Like Non-negative Matrix Factorization (NMF), the factors $(X,W)$ are not unique. Each $(X_0,W_0)$ leads to a different minimum and finding the global minimum is NP-hard.


This similarity to NMF suggests another idea, i.e. Lee-Seung iteration $$\eqalign{ X_+ = X\odot\fracLR{SW^T}{XWW^T} ,\qquad W_+ = W\odot\fracLR{X^TS}{X^TXW} }$$ This iteration uses element-wise division and avoids calculating the pseudoinverse at each step. Each step is inexpensive, but it converges very slowly, often requiring thousands of iterations.
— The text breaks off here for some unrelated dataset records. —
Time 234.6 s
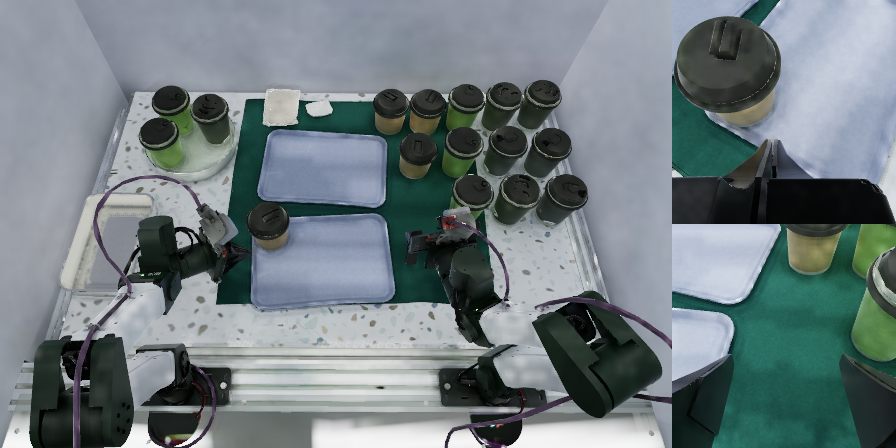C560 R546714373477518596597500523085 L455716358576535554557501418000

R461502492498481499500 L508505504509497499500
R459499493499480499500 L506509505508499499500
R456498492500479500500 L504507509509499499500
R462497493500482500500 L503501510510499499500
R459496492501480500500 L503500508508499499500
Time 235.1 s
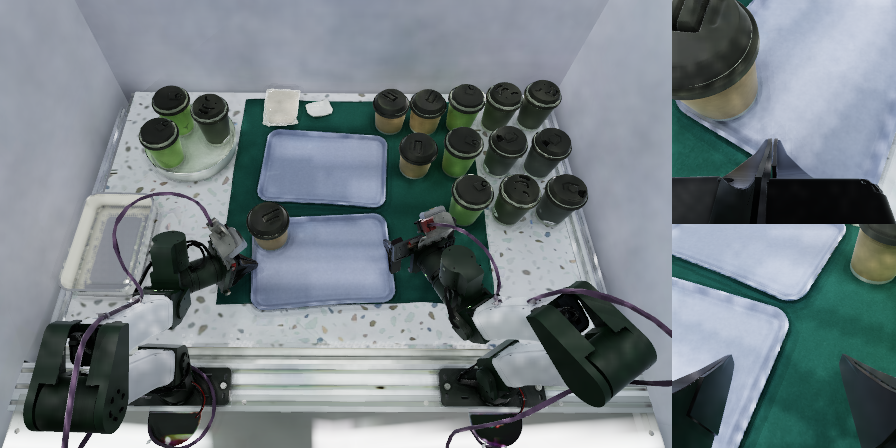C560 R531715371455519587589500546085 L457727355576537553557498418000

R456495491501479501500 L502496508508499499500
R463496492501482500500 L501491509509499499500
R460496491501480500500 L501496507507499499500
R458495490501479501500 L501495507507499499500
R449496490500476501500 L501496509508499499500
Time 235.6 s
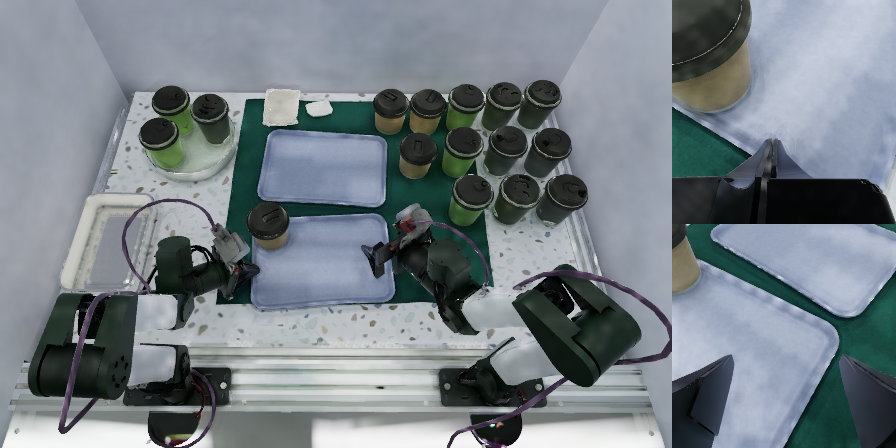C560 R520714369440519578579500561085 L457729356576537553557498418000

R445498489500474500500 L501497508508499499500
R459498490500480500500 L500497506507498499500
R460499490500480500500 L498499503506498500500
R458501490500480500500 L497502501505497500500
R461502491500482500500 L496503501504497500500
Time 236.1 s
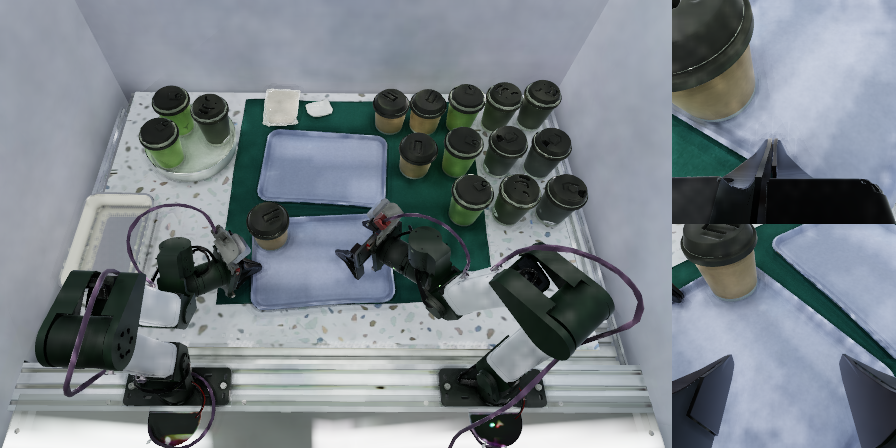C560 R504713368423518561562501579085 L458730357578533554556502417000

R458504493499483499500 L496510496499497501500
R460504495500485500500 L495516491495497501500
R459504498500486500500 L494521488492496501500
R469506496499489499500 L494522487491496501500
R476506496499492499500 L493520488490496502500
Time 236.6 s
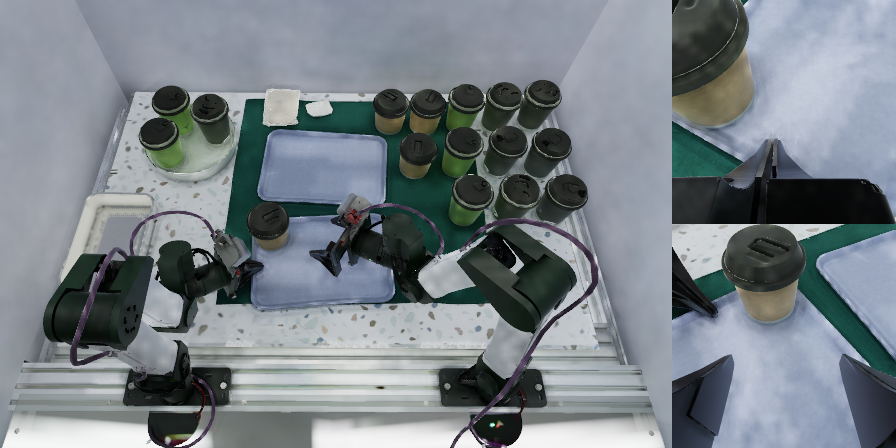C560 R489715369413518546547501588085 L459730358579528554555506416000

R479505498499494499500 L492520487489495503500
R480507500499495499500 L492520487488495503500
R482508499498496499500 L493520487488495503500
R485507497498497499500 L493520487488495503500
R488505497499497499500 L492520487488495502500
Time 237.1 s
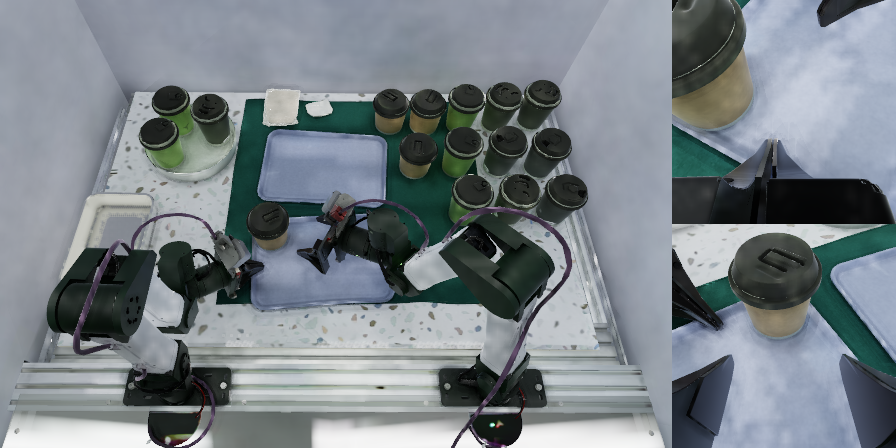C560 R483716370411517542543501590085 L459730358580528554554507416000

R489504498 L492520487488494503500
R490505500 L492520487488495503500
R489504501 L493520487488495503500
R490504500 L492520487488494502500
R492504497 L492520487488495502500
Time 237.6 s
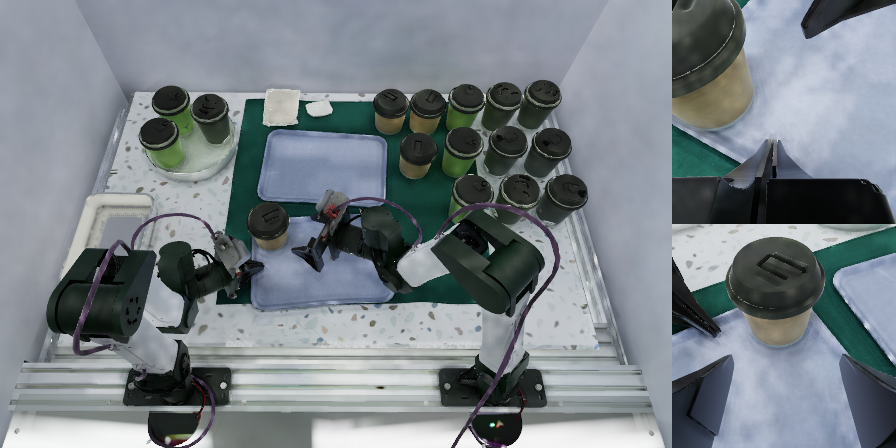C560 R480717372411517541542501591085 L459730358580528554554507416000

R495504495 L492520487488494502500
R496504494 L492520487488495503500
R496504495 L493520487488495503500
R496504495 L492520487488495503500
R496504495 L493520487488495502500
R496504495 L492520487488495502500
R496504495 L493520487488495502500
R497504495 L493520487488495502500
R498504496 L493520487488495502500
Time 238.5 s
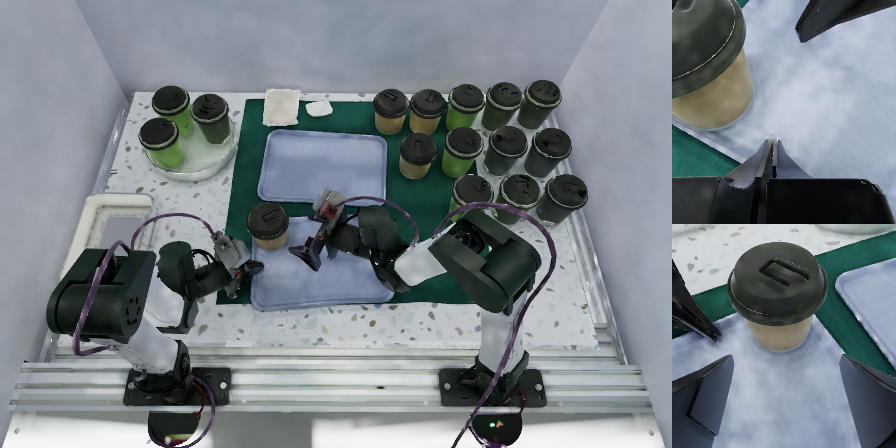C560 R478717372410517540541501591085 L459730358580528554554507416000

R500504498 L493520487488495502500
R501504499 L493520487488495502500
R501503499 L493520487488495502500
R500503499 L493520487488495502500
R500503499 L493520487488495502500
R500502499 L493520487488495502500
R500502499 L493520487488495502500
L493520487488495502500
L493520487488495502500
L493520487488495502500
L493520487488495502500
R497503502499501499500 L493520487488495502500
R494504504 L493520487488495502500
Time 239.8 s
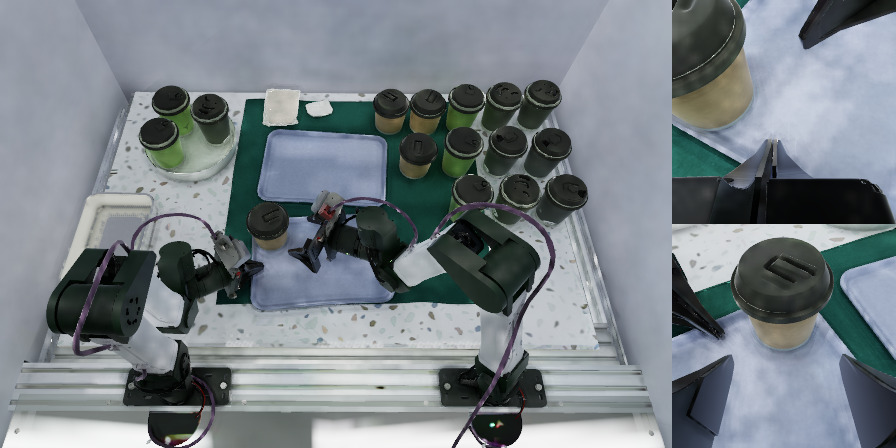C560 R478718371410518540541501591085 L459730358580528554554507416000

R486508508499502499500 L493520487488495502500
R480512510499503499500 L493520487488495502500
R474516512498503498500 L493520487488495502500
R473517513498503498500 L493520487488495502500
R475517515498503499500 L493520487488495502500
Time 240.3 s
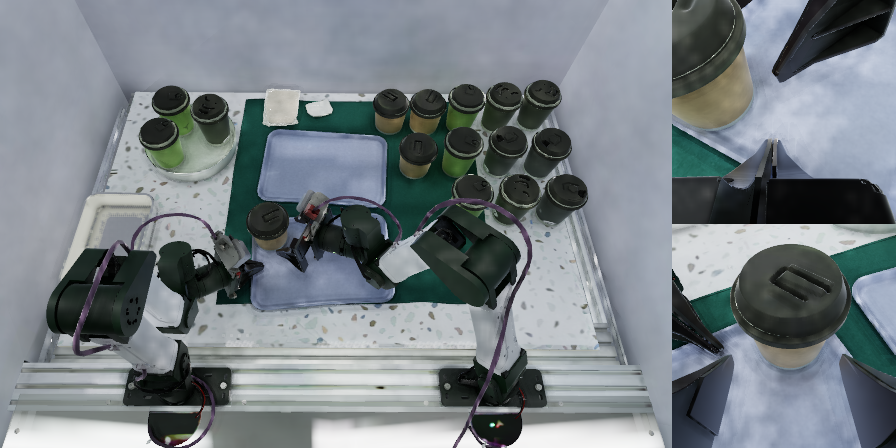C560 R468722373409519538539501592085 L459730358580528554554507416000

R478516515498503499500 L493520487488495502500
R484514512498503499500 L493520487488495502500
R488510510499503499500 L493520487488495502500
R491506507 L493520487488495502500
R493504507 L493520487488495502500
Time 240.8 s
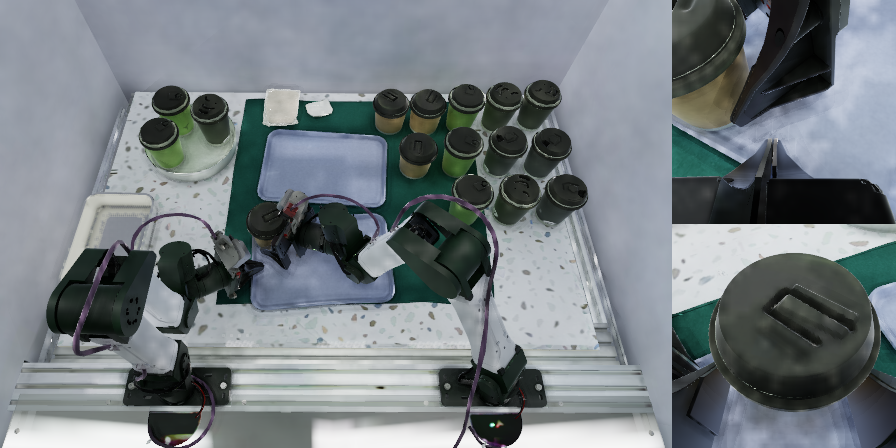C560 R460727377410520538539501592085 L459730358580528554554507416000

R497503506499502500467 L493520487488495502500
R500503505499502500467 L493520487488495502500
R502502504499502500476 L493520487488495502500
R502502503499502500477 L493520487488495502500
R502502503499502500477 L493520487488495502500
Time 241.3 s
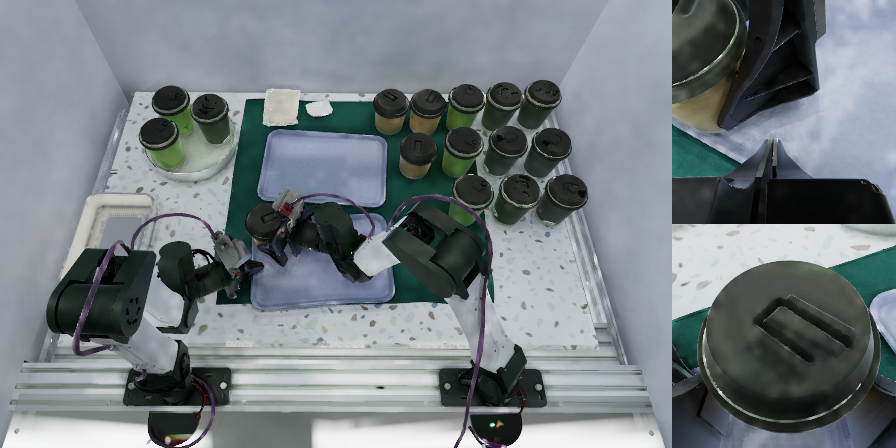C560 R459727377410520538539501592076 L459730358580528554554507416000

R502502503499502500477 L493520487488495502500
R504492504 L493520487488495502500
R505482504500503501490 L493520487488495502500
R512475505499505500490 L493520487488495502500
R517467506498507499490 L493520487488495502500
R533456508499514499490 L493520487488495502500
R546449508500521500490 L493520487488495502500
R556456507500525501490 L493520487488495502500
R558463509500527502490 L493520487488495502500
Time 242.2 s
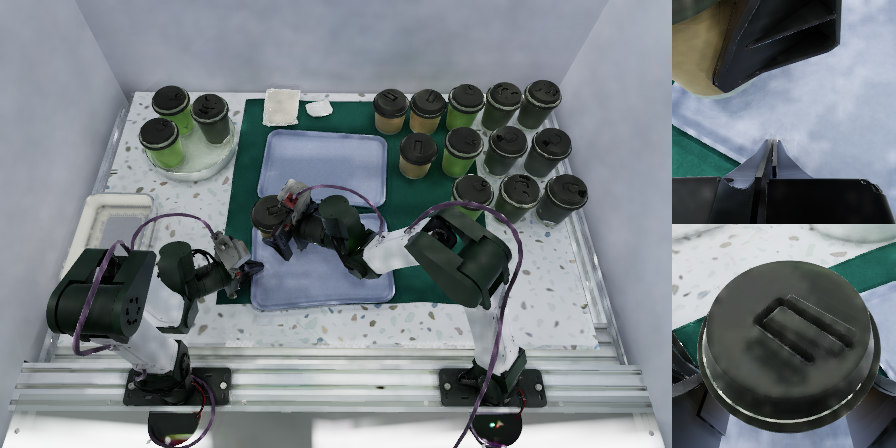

However, Lee-Seung iteration does confer control over the structure of the $(X,W)$ factors, i.e. any zero element of $X_0$ will create a corresponding zero element in the final $X$ factor. This can be used to generate upper/lower triangular factors.

Element-wise positivity (or negativity) of the factors can be controlled in a similar fashion. Likewise column (or row) normalization constraints can be imposed on one of the factors at each iteration.